The Federal Reserve’s Latest Economic Measure and Inflation Trends

The Federal Reserve’s Latest Economic Measure and Inflation Trends

The latest economic measure released by the Federal Reserve indicates that inflation during May has slowed down significantly, reaching its lowest annual rate in over three years. The core personal consumption expenditures price index saw a modest increase of just 0.1% for the month, while it was up 2.6% from a year ago. This figure represents a decrease of 0.2 percentage point from the previous month’s level, as per the Commerce Department report. Notably, both of these numbers were in line with the Dow Jones estimates.
This decline in inflation marks the lowest annual rate since March 2021 when inflation surpassed the Fed’s 2% target for the first time in the economic cycle. Additionally, when including food and energy prices, headline inflation remained flat for the month and was also up 2.6% on an annual basis, meeting expectations.

Aside from inflation, the Bureau of Economic Analysis report revealed that personal income saw a stronger increase of 0.5% on the month, exceeding the 0.4% estimate. However, consumer spending only rose by 0.2%, falling short of the 0.3% forecasted growth. Prices during the month were kept in check due to a 0.4% decline in goods prices and a significant 2.1% drop in energy prices. This decline was offset by a 0.2% increase in services and a 0.1% gain in food prices. Despite these fluctuations, housing prices continued to rise steadily, increasing by 0.4% for the fourth consecutive month.
Shelter-related costs have proven to be more resilient than expected by Federal Reserve officials, contributing to the central bank’s decision to hold off on reducing interest rates as anticipated earlier this year.

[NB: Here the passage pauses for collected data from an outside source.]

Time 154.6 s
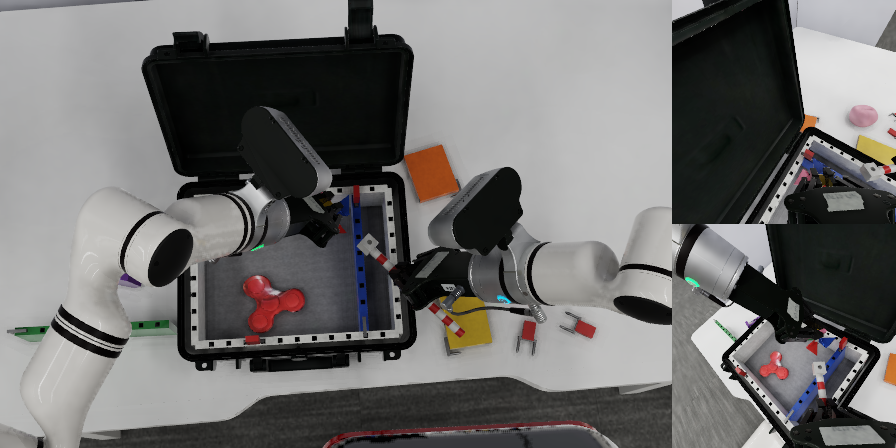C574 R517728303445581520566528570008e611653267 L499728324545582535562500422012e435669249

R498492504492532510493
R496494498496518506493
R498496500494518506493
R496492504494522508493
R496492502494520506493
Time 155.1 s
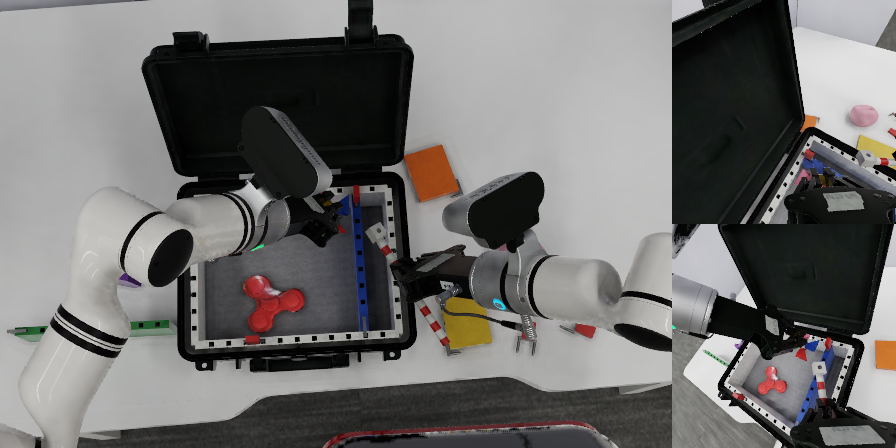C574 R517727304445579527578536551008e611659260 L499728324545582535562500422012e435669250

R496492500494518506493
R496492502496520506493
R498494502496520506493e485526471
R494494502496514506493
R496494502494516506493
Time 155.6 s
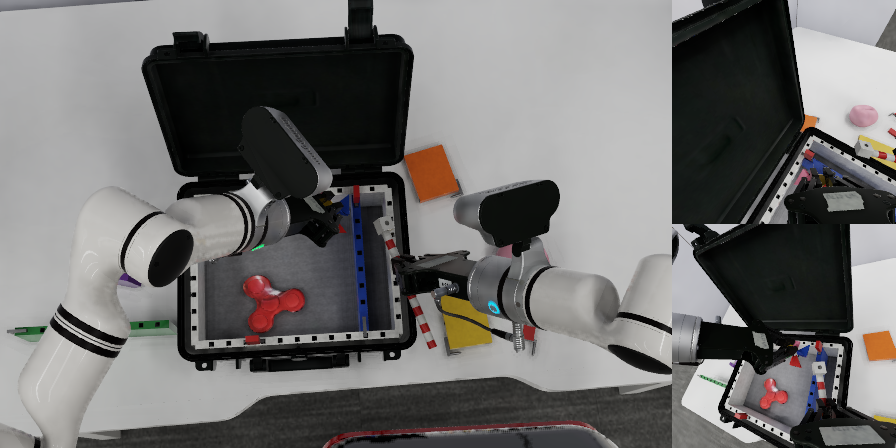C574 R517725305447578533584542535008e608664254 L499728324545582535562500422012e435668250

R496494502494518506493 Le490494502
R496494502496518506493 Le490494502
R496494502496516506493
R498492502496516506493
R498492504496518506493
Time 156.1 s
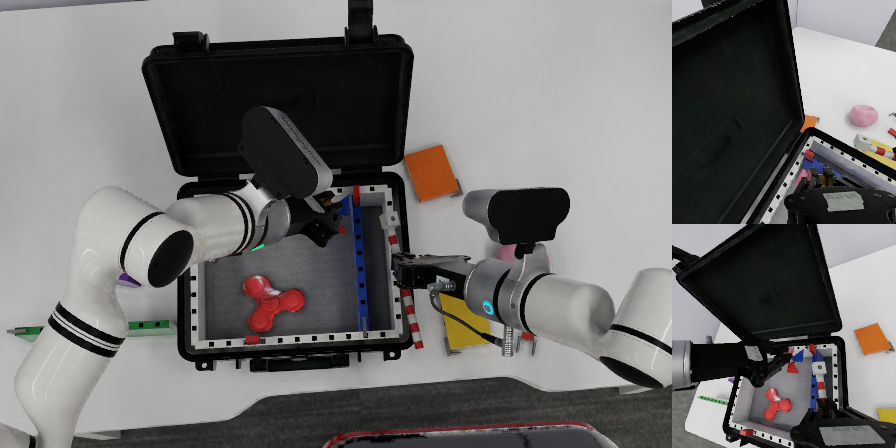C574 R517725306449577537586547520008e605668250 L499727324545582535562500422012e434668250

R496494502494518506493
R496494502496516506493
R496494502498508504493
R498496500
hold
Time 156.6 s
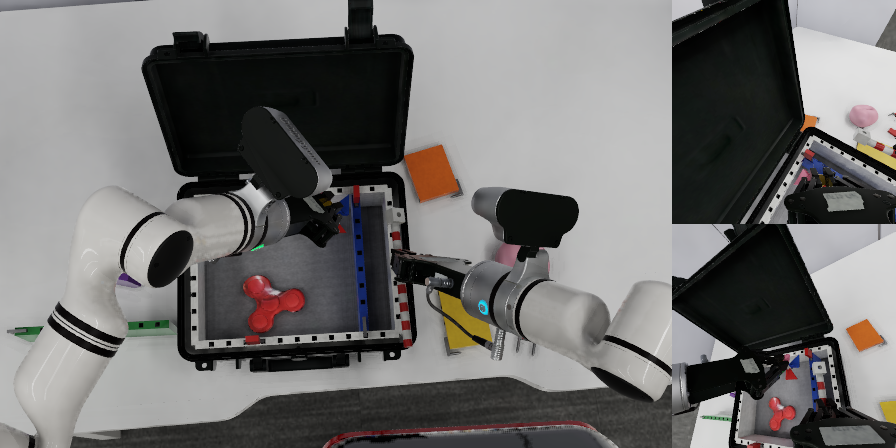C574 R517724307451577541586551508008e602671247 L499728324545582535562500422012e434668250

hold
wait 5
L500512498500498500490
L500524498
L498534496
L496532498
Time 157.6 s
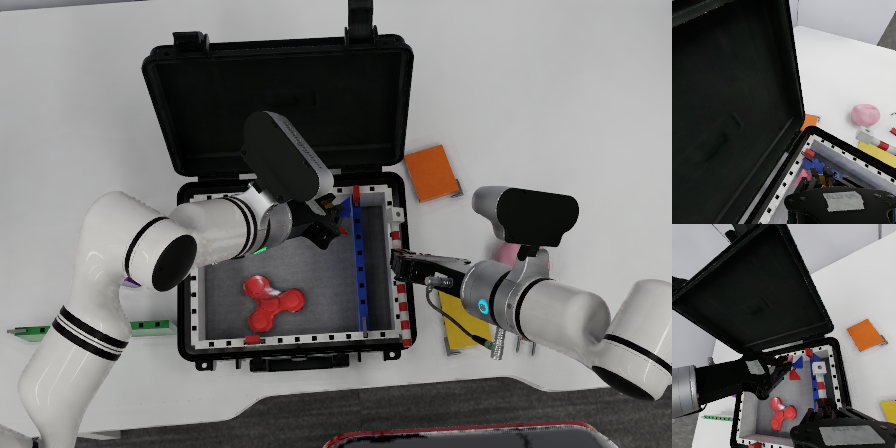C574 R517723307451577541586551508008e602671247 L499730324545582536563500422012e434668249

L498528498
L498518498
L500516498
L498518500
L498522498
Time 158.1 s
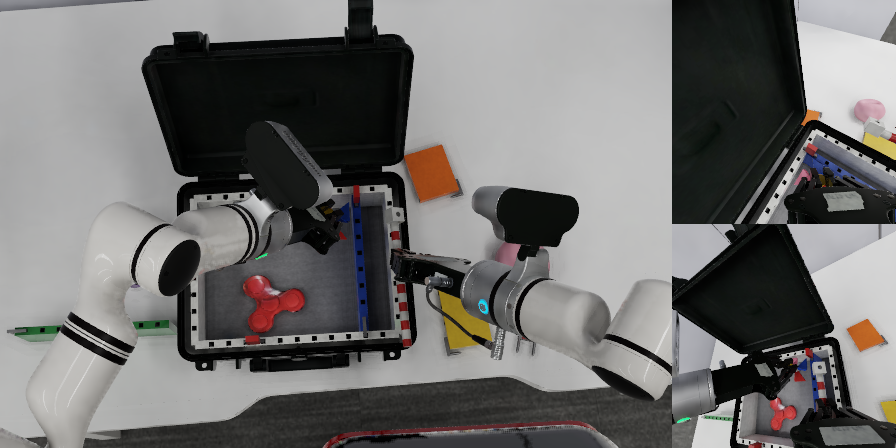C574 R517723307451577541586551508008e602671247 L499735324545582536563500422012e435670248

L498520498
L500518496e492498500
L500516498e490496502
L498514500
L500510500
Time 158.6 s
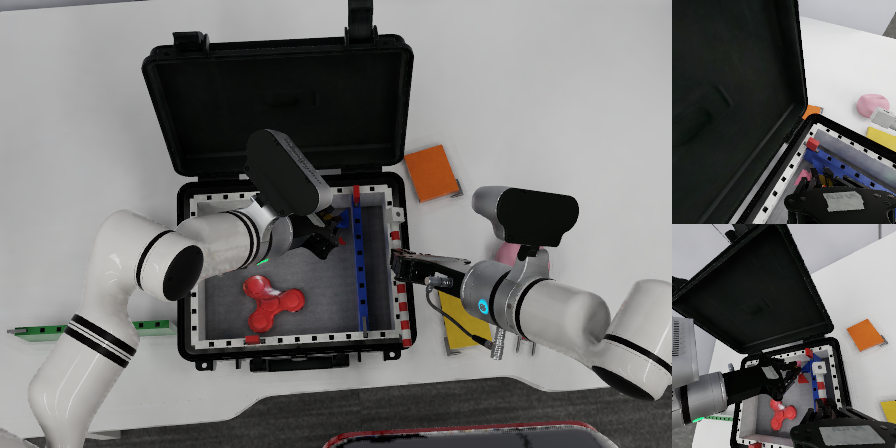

Following the release of the economic data, stock market futures showed modest positivity while Treasury yields were negative on the session. Investors have been closely monitoring the Federal Reserve’s stance on interest rates for the year and have adjusted their expectations accordingly. Initially, there were speculations of at least six rate cuts in 2024, but the current projections only foresee two rate reductions, starting in September. During their June meeting, Fed officials had indicated the possibility of a single rate cut this year.
Seema Shah, Chief Global Strategist at Principal Asset Management, stated that the lack of surprise in the latest PCE numbers is a relief and it will be welcomed by the Fed. However, the overall policy path remains uncertain, and a further deceleration in inflation coupled with evidence of a softening labor market will be crucial in paving the way for a rate cut in September.

The Federal Reserve’s target inflation rate stands at 2%, and after initially dismissing rising prices as transitory effects of the Covid pandemic, the central bank began raising interest rates in March 2022. The last rate hike took place in July 2023, bringing the benchmark overnight borrowing level to a range of 5.25%-5.50%, the highest in over two decades. Despite this aggressive monetary tightening, recent economic data suggests that the economy has been resilient.
Gross domestic product (GDP) saw a 1.4% annualized rate growth in the first quarter and is projected to increase by 2.7% in the second quarter, according to the Atlanta Fed. While there have been some signs of strain in the labor market, with continuing jobless claims reaching their highest level since November 2021, the unemployment rate remains at 4%, relatively low by historical standards.